In Gerrit, @Anomie wrote:

My point is that third-party wikis probably don't have our Varnish configuration to protect them, but an attacker still shouldn't be able to unexpectedly inject a request ID into their logging.

In Gerrit, @mobrovac wrote:

My point is that third-party wikis probably don't have our Varnish configuration to protect them, but an attacker still shouldn't be able to unexpectedly inject a request ID into their logging.

I realise that. A simple thing that pops to mind now is to simply have a config var that tells MW whether to remove the header on incoming reqs or not, but we can bike-shed on this elsewhere :)
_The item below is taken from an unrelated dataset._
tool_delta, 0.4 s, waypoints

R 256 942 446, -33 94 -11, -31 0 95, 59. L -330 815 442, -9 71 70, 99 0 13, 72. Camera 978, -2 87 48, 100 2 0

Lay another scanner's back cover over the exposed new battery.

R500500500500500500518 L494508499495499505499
In Gerrit, @mobrovac wrote:

I realise that. A simple thing that pops to mind now is to simply have a config var that tells MW whether to remove the header on incoming reqs or not

Defaulted to "never accept the incoming header" and reconfigured in Wikimedia's configuration, I agree that should work.
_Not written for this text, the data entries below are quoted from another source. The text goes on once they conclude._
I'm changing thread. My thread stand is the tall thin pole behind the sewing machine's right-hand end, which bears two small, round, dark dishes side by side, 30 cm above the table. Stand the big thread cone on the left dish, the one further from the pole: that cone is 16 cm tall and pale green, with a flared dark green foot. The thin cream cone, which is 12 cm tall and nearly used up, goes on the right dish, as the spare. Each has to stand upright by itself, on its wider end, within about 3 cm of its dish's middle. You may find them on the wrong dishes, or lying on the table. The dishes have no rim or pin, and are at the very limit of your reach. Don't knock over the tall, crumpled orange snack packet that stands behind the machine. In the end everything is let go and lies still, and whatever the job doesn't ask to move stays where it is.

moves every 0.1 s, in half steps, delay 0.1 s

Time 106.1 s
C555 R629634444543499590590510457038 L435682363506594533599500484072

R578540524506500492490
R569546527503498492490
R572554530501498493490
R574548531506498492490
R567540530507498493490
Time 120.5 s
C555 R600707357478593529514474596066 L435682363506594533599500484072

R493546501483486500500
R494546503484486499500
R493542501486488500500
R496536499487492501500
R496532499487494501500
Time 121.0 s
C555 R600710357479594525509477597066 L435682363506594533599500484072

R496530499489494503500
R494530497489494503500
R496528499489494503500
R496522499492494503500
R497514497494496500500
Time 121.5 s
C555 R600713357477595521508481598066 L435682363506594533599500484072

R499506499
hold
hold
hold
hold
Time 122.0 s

Or we could somehow let code from LocalSettings.php override the default header, and in Wikimedia's CommonSettings.php we could do that (like we do for some other hooks already).

Change 487544 merged by jenkins-bot:
[mediawiki/core@master] MWHttpRequest: Include the request ID in outgoing HTTP requests

https://gerrit.wikimedia.org/r/487544

Defaulted to "never accept the incoming header" and reconfigured in Wikimedia's configuration, I agree that should work.

That's what I was thinking, yes. Instead of making this only about the request ID, we could generalise the config setting and have it cover unsafe headers in general, so that we don't end up with a gazillion variables, one for each header.

Or we could somehow let code from LocalSettings.php override the default header, and in Wikimedia's CommonSettings.php we could do that (like we do for some other hooks already).

What would be the benefit here as opposed to the config setting? Since defaulting the config to false would make MW's default installation secure (and, on the other hand, simple for us to override it for our needs), I have a hard time understanding why would we complicate things.

Change 505668 had a related patch set uploaded (by Mobrovac; owner: Mobrovac):
[mediawiki/core@master] Allow the request ID to be passed in via the X-Request-Id header

https://gerrit.wikimedia.org/r/505668

Change 505668 merged by jenkins-bot:
[mediawiki/core@master] Allow the request ID to be passed in via the X-Request-Id header

https://gerrit.wikimedia.org/r/505668

Change 510796 had a related patch set uploaded (by Mobrovac; owner: Mobrovac):
[operations/mediawiki-config@master] Allow MW to honour the X-Request-Id header if set

https://gerrit.wikimedia.org/r/510796

Change 510796 merged by jenkins-bot:
[operations/mediawiki-config@master] Allow MW to honour the X-Request-Id header if set

https://gerrit.wikimedia.org/r/510796

Mentioned in SAL (#wikimedia-operations) [2019-05-28T09:32:21Z] <mobrovac@deploy1001> Synchronized wmf-config/InitialiseSettings.php: Allow MW to honour the X-Request-Id header if set - T201409 (duration: 01m 12s)

Change 582948 had a related patch set uploaded (by Krinkle; owner: Krinkle):
[operations/puppet@production] mediawiki: Fix reqId in php7-fatal-error.php to consider X-Request-Id

https://gerrit.wikimedia.org/r/582948

Change 582948 merged by Alexandros Kosiaris:
[operations/puppet@production] mediawiki: Fix reqId in php7-fatal-error.php to consider X-Request-Id

https://gerrit.wikimedia.org/r/582948

Change 608643 had a related patch set uploaded (by Gergő Tisza; owner: Gergő Tisza):
[mediawiki/core@master] Set X-Request-Id on responses

https://gerrit.wikimedia.org/r/c/mediawiki/core/ /608643

Change 608643 merged by jenkins-bot:
[mediawiki/core@master] Set X-Request-Id on all web responses

https://gerrit.wikimedia.org/r/608643

BBlack added a subscriber: BBlack.

The swap of Traffic for Traffic-Icebox in this ticket's set of tags was based on a bulk action for all tickets that aren't are neither part of our current planned work nor clearly a recent, higher-priority emergent issue. This is simply one step in a larger task cleanup effort. Further triage of these tickets (and especially, organizing future potential project ideas from them into a new medium) will occur afterwards! For more detail, have a look at the extended explanation on the main page of Traffic-Icebox . Thank you!